А Арий, как – из разговора стало понятно – звали седока, явно был подрасстроен. Но не дерзко отступил, а как бы смиренно сдал позиции, смяв ту высоту духа, на которую уповал.
И банальное злословие к нему не возвращалось.
А она уже тачала ему античные истории, полные довольно искусных искренних переживаний.
К тому же подспудное недоверие не то что грубо трактовала, даже клеветала на инакочувствующих, но давала понять, что устройство мира далеко не безупречно и человек не способен его изменить.
Когда старушка объявила, что доехала, выпивоха был совсем трезв. И, перед тем как уронить себя в молчание, признался:
– Вот почему я закоренелый женоненавистник.
13На этот раз Подруга Жены выследила его на вокзале.
Именно выследила, а не отловила, как это было раньше.
Тогда она попросту звонила ему на мобильник и назначала место, где ждет.

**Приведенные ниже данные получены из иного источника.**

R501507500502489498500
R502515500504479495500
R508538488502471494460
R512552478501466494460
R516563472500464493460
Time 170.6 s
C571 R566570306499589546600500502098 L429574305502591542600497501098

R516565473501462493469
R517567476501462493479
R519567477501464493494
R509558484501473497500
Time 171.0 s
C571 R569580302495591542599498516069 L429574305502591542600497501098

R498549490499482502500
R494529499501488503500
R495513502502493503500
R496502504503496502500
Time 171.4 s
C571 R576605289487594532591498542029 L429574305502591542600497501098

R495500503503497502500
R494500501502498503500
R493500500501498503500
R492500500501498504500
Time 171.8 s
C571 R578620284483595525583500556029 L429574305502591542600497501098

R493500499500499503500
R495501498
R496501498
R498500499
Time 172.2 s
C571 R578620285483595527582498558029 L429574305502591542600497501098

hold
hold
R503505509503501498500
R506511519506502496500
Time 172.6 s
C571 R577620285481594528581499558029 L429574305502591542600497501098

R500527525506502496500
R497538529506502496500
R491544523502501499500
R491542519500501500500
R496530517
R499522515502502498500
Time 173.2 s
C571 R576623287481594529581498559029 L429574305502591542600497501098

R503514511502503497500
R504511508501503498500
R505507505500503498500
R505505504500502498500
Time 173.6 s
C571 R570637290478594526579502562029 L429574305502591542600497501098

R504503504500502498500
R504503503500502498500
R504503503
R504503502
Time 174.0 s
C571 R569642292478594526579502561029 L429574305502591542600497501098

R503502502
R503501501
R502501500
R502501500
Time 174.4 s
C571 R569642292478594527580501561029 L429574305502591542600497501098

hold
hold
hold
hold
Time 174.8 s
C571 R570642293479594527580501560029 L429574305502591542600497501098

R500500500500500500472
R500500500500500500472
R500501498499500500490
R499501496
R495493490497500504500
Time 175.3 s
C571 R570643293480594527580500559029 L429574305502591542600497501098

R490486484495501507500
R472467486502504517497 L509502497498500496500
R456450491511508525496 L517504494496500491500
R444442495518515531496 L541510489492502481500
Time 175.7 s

Это и квалифицировалось как отлов.
А выслежка – другое.
Тут она, стоя в тени деревьев, увидела, как он высадил пассажиров, и подошла, удивив уже тем, что хоть и неряшливо, но была повязана платком.
– Ты знаешь, – сказала, – я теперь крещеная.
– Поздравляю! – буркнул он, явно не расположенный бесплатно возить ее по неведомым адресам.
– И можешь представить себе, – продолжила она, – что отец Евфрасий – монах.
Максим догадался, что она речь ведет о том священнике, который ее крестил.
– Ну и что, – нарывуче вопросил он, – радоваться тому или соболезновать?
Она в упор глянула на него.
И он впервые обратил внимание, что у нее зеленые глаза.
И вообще, казалось, что в ней произошла какая-то перемена. Как будто она провалилась в некую яму и оттуда вялым голосом сообщает, что не может выйти в свадебном наряде.
Но главное, исчезла витиеватость ее речи.
И эта обыкновенность даже, кажется, обескуражила Максима.
Он как-то примялся душой и спросил:
– Куда тебя отвезти?
– Да никуда, – ответила она.
– В таком случае, чего ты тут делаешь?
– Не знаю.
Максим впервые видел, как на его глазах творится некое преобразование личности.
Неужели так подействовало не нее позднее крещение?
Напрочь улетучился тот цинизм, которым она была заряжена, кажется, до самой высшей точки безмерности.
– Ну, я пойду, – сказала она. – А то скоро начнется служба.
И поковыляла какой-то повинной походкой.
И еще одно удивило Максима.
Подруга Жены была в длинном, почти до пят, платье.